A Study to Assess the Efficacy and Safety of Efgartigimod in Adult Patients With Primary Immune Thrombocytopenia (ITP). (ADVANCE)

• ClinicalTrials.gov Identifier: NCT04188379
• Recruitment Status: Completed
• First Posted: December 5, 2019
• Last Update Posted: March 7, 2024
• Sponsor: argenx
• Information provided by (Responsible Party): argenx

Tracking Information

• First Submitted Date: December 4, 2019
• First Posted Date: December 5, 2019
• Last Update Posted Date: March 7, 2024
• Actual Study Start Date: December 16, 2019
• Actual Primary Completion Date: February 3, 2022 (Final data collection date for primary outcome measure)

Current Primary Outcome Measures (submitted: February 2, 2023)

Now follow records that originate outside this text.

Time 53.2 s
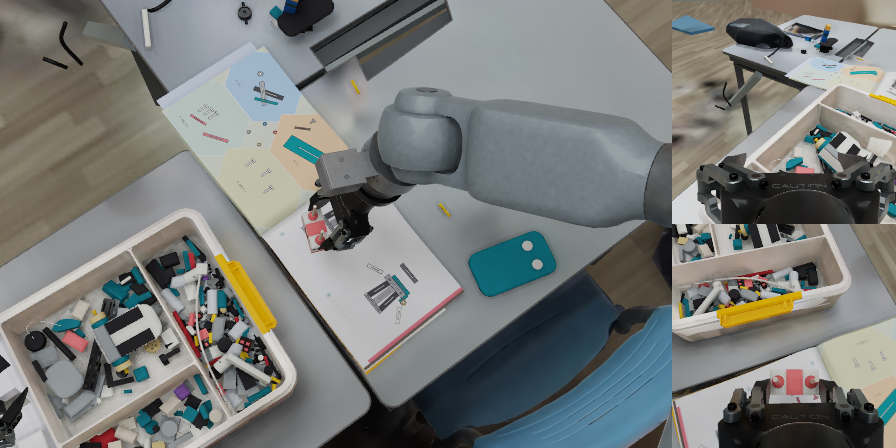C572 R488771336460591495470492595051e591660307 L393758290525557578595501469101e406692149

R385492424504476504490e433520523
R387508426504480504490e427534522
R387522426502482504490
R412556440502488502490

Proportion of patients with chronic ITP with a sustained platelet count response defined as achieving platelet counts of at least 50×10E9/L for at least 4 of the 6 visits between week 19 and 24 of the trial. [ Time Frame: Up to five weeks (between visits 19 and 24) ]

Proportion of subjects with chronic ITP with a sustained platelet count response was defined as achieving platelet counts of at least 50 × 10^9 per litre for at least 4 of the 6 visits between weeks 19 and 24 of the study.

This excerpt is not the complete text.